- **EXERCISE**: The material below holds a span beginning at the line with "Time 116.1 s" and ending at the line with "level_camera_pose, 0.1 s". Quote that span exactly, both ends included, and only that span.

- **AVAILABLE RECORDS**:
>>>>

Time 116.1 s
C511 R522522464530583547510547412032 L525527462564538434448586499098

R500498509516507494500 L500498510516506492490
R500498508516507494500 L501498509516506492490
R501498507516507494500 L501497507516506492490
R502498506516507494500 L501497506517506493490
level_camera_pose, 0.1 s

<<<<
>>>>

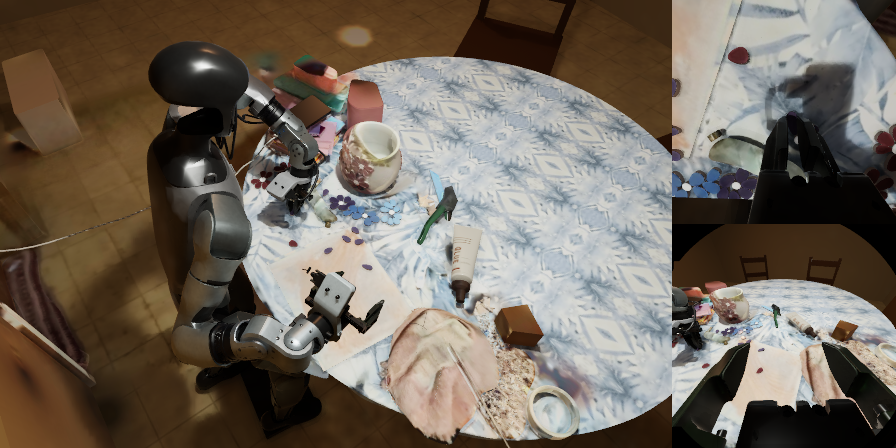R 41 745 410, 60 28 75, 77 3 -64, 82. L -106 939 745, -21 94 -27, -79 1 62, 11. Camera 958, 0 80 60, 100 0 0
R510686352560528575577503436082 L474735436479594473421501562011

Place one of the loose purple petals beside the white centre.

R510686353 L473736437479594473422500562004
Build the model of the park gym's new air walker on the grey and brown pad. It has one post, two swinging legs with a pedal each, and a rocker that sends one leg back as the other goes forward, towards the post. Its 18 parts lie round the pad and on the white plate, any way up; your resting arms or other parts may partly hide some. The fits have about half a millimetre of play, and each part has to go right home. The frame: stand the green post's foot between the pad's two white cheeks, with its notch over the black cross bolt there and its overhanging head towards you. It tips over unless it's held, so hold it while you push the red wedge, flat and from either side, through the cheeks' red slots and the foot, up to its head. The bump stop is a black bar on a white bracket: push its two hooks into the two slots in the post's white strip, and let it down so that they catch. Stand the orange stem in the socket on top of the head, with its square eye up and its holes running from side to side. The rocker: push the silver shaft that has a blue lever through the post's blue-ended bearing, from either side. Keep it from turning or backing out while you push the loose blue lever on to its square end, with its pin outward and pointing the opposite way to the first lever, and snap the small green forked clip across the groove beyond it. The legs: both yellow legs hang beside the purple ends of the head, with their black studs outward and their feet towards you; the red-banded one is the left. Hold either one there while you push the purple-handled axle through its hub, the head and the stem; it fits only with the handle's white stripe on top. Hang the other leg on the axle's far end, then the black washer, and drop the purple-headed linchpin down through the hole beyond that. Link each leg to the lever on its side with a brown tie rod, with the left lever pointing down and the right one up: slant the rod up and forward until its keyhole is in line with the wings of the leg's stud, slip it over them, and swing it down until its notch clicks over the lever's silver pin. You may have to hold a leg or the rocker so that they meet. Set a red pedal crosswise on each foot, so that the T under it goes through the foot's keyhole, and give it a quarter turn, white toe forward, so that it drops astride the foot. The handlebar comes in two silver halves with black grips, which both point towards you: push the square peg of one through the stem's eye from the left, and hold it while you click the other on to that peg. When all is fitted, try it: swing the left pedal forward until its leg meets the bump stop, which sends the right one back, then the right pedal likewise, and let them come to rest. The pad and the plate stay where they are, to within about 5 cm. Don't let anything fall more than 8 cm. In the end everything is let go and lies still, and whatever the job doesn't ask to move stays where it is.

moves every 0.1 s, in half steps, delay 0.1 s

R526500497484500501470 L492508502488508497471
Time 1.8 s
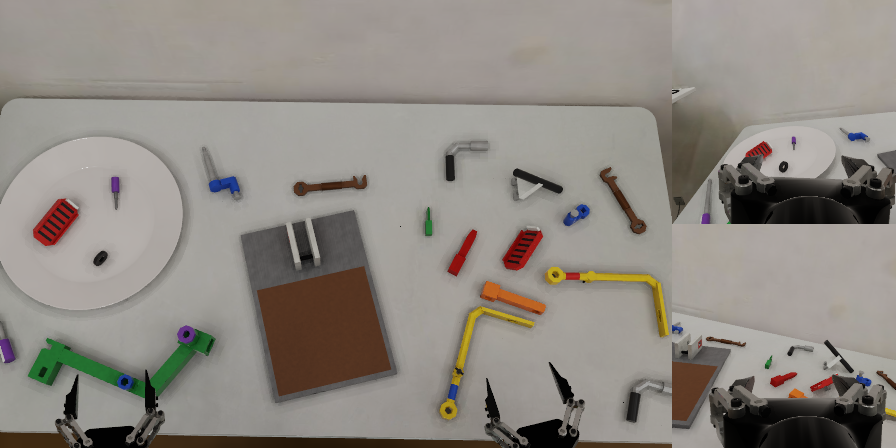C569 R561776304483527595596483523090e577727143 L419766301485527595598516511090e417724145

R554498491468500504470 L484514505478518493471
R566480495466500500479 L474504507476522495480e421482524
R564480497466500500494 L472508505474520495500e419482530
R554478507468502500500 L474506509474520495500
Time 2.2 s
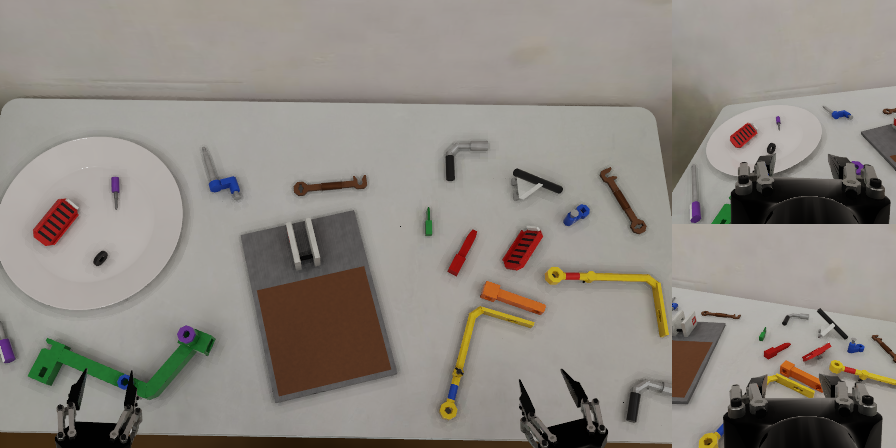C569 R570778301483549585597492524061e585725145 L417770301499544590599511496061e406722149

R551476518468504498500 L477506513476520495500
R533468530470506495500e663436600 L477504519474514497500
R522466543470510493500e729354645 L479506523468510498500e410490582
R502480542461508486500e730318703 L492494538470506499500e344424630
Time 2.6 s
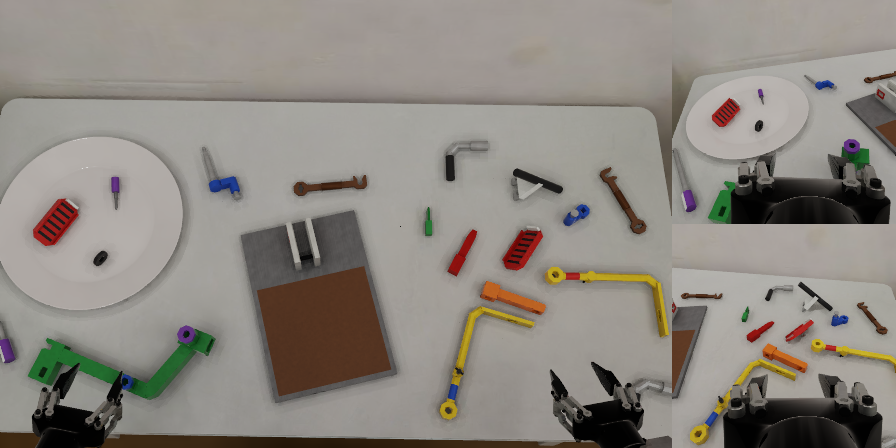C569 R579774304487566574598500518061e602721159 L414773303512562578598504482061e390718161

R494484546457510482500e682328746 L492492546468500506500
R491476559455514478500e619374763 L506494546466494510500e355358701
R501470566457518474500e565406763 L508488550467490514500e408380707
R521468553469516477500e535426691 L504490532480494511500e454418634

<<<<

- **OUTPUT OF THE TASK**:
Time 116.1 s
C511 R522522464530583547510547412032 L525527462564538434448586499098

R500498509516507494500 L500498510516506492490
R500498508516507494500 L501498509516506492490
R501498507516507494500 L501497507516506492490
R502498506516507494500 L501497506517506493490
level_camera_pose, 0.1 s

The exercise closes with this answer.